A greater point is that in this new age of "dynamic pricing," attendance -- or, more precisely, tickets sold, since that's what is announced -- is not a particularly good measure of fan interest.

Pull out your handy-dandy Twins pocket schedule and examine the seating chart. Note the lack of specific prices. The Twins have not only a bewildering number of section classifications in Target Field, they have five different classifications for games. The Friday-Saturday games last month against Detroit were listed as "elite" games; the Sunday game of that same series was a "premium" game; when Detroit comes to Minnesota for a weekday series in the last week of the season, those games will be "extra value" games, and the tickets will be considerably lower priced.

The result that the same seat is priced differently for different games.

And the point of dynamic pricing isn't to maximize ticket sales; it's to maximize income. These are not the same.

Let me illustrate with some made-up numbers -- made up because (a) I'm not privy to the real numbers and (b) I want to keep this easy to follow.

Imagine a section of 1,000 tickets. If you price them at $10 apiece, you can sell them all for each game, $10,000. Price them at $100, you only have to sell 100 of them to get that same $10,000. Sell 500 of them at that price, you get $50,000 -- and Pat Ruesse sees empty seats.

I suspect that, had the Twins known how little interest there would be in the Yankees as an opponent -- remember, these aren't the Yankees we've come to know and loathe; no Jeter, no A-Rod, no Teixeira, no Granderson -- this series wouldn't have gotten the elite, gouge-the-buyers designation. (Even in Yankee Stadium, ticket sales are down some 6 percent, and the TV ratings are reportedly down an astounding 40 percent.)
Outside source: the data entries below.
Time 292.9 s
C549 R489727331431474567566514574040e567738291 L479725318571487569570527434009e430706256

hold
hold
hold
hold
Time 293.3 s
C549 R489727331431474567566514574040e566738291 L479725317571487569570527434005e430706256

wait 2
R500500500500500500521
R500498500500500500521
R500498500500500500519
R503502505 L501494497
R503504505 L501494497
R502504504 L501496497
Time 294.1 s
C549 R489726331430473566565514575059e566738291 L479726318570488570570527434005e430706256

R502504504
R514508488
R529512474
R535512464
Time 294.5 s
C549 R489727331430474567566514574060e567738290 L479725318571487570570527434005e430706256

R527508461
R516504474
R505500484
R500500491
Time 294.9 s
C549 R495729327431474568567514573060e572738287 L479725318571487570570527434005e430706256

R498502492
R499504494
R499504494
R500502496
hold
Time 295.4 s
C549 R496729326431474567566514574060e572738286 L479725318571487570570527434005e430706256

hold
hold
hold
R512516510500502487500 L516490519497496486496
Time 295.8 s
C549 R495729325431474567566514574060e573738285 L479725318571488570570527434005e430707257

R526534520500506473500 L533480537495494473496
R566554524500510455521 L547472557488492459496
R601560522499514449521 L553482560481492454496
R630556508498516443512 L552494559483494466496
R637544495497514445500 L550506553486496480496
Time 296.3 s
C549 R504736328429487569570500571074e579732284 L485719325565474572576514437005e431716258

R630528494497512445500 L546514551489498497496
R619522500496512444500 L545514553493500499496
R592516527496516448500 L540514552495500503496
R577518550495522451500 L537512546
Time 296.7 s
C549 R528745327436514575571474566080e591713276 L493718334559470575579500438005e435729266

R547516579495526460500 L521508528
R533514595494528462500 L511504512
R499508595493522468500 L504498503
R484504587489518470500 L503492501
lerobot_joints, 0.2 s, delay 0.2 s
But I don't know that for a fact. It's possible that the extra charge levied for these "elite" games against the Yankees more than made up for the fact that about a third of the tickets went unsold. I do suspect that after a few years of dynamic pricing, the Twins will have sufficiently refined the algorithm to find the sweetest spot of revenue.

That's their goal, remember. Not butts in seats, but money in the wallet.